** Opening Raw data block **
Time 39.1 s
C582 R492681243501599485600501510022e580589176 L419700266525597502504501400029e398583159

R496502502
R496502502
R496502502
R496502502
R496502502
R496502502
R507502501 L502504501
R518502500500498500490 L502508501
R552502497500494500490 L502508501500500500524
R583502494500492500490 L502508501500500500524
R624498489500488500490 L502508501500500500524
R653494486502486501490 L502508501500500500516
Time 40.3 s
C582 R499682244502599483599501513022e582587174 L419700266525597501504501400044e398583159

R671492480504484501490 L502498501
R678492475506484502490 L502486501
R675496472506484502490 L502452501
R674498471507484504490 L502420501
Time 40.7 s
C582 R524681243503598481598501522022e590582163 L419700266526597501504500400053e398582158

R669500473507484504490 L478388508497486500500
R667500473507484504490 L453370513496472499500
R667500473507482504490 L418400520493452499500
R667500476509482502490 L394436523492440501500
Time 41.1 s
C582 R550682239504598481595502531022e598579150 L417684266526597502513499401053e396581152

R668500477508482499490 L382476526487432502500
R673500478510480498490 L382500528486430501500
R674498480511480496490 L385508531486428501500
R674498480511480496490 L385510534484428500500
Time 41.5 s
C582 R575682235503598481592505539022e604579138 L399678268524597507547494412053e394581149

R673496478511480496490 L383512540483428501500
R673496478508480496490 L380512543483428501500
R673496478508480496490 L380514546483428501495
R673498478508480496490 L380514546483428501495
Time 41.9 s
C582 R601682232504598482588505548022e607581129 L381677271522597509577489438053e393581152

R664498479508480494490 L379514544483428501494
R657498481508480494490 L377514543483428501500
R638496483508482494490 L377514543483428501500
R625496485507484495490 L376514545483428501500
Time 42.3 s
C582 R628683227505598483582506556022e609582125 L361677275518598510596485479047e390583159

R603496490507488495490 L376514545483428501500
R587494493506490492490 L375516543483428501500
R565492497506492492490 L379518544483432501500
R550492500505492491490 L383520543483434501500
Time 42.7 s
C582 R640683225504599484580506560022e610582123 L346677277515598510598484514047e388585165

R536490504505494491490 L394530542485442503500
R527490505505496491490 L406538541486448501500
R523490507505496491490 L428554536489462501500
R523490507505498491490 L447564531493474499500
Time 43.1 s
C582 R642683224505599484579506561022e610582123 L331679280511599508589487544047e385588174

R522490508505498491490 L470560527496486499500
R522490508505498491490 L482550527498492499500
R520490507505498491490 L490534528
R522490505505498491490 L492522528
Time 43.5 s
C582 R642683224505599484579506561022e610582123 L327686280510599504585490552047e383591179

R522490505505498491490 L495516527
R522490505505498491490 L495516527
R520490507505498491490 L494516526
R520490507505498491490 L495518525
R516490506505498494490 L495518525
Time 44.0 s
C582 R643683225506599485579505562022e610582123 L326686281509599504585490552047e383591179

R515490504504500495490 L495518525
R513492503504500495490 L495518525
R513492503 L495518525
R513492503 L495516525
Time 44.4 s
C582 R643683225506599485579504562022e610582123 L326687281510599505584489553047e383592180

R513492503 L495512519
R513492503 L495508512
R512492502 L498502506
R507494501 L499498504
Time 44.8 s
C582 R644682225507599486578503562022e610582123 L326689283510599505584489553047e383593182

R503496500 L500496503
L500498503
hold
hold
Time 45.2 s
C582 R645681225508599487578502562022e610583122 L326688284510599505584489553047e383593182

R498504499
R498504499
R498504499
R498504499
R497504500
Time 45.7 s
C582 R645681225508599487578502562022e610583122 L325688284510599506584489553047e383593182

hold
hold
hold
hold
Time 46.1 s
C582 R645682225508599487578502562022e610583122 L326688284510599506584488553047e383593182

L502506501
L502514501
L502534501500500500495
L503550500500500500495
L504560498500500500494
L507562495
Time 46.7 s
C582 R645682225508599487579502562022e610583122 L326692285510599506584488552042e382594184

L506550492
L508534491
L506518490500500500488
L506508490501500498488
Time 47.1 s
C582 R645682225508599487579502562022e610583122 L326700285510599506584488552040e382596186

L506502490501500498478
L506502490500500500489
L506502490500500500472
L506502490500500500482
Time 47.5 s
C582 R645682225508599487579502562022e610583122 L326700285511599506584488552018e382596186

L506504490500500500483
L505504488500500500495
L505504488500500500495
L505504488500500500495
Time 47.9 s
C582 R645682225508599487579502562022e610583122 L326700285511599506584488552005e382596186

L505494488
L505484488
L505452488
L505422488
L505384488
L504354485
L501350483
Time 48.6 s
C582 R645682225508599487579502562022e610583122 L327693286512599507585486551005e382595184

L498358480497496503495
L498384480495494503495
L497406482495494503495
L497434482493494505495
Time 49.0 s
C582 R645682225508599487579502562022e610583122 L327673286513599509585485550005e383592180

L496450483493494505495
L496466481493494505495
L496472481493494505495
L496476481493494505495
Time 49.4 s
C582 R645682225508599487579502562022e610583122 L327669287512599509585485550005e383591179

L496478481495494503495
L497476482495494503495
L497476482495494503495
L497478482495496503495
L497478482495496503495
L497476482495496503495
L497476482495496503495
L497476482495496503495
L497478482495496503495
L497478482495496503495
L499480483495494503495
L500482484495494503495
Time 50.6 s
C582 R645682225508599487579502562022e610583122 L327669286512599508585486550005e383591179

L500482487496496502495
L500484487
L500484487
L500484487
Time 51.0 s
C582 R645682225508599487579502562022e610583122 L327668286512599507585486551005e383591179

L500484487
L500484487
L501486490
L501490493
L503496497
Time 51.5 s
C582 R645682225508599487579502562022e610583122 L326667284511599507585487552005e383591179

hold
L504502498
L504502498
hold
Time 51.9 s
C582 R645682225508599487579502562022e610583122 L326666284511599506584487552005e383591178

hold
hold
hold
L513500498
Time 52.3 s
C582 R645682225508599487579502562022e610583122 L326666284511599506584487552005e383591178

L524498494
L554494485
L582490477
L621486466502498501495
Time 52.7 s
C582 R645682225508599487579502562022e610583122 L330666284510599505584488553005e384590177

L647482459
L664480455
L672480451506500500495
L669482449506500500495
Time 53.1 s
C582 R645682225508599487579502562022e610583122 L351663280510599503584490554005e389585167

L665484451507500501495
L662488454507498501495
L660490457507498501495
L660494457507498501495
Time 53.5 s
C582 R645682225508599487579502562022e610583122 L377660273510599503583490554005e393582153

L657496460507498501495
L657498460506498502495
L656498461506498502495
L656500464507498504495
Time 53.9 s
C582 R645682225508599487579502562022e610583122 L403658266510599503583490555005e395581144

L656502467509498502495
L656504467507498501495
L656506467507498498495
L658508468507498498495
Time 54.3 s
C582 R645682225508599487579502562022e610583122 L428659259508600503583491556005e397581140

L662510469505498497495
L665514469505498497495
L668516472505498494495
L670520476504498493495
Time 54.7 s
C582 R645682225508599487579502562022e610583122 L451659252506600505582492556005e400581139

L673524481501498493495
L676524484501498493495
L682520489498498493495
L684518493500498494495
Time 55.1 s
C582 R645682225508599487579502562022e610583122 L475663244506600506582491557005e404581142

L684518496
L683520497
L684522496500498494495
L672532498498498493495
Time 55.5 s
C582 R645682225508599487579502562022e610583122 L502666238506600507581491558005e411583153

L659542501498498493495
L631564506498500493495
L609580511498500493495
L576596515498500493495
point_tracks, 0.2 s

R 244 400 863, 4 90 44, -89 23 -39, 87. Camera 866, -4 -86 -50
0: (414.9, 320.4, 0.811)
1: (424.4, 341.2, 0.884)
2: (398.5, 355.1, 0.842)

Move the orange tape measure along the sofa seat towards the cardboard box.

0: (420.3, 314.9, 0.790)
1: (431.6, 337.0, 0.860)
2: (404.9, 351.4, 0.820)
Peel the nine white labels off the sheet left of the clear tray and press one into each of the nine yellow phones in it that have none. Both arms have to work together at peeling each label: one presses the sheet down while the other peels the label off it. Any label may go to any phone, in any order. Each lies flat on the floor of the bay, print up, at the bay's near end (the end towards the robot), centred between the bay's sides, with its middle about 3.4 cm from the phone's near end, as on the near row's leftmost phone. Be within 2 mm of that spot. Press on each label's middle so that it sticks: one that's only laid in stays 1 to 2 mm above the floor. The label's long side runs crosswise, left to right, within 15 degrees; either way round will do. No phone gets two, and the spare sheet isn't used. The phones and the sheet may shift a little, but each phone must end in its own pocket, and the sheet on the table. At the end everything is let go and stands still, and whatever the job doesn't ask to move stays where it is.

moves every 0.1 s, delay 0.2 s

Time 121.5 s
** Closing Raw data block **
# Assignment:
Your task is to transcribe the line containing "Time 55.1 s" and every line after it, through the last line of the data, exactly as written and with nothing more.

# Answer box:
Time 55.1 s
C582 R645682225508599487579502562022e610583122 L475663244506600506582491557005e404581142

L684518496
L683520497
L684522496500498494495
L672532498498498493495
Time 55.5 s
C582 R645682225508599487579502562022e610583122 L502666238506600507581491558005e411583153

L659542501498498493495
L631564506498500493495
L609580511498500493495
L576596515498500493495
point_tracks, 0.2 s

R 244 400 863, 4 90 44, -89 23 -39, 87. Camera 866, -4 -86 -50
0: (414.9, 320.4, 0.811)
1: (424.4, 341.2, 0.884)
2: (398.5, 355.1, 0.842)

Move the orange tape measure along the sofa seat towards the cardboard box.

0: (420.3, 314.9, 0.790)
1: (431.6, 337.0, 0.860)
2: (404.9, 351.4, 0.820)
Peel the nine white labels off the sheet left of the clear tray and press one into each of the nine yellow phones in it that have none. Both arms have to work together at peeling each label: one presses the sheet down while the other peels the label off it. Any label may go to any phone, in any order. Each lies flat on the floor of the bay, print up, at the bay's near end (the end towards the robot), centred between the bay's sides, with its middle about 3.4 cm from the phone's near end, as on the near row's leftmost phone. Be within 2 mm of that spot. Press on each label's middle so that it sticks: one that's only laid in stays 1 to 2 mm above the floor. The label's long side runs crosswise, left to right, within 15 degrees; either way round will do. No phone gets two, and the spare sheet isn't used. The phones and the sheet may shift a little, but each phone must end in its own pocket, and the sheet on the table. At the end everything is let go and stands still, and whatever the job doesn't ask to move stays where it is.

moves every 0.1 s, delay 0.2 s

Time 121.5 s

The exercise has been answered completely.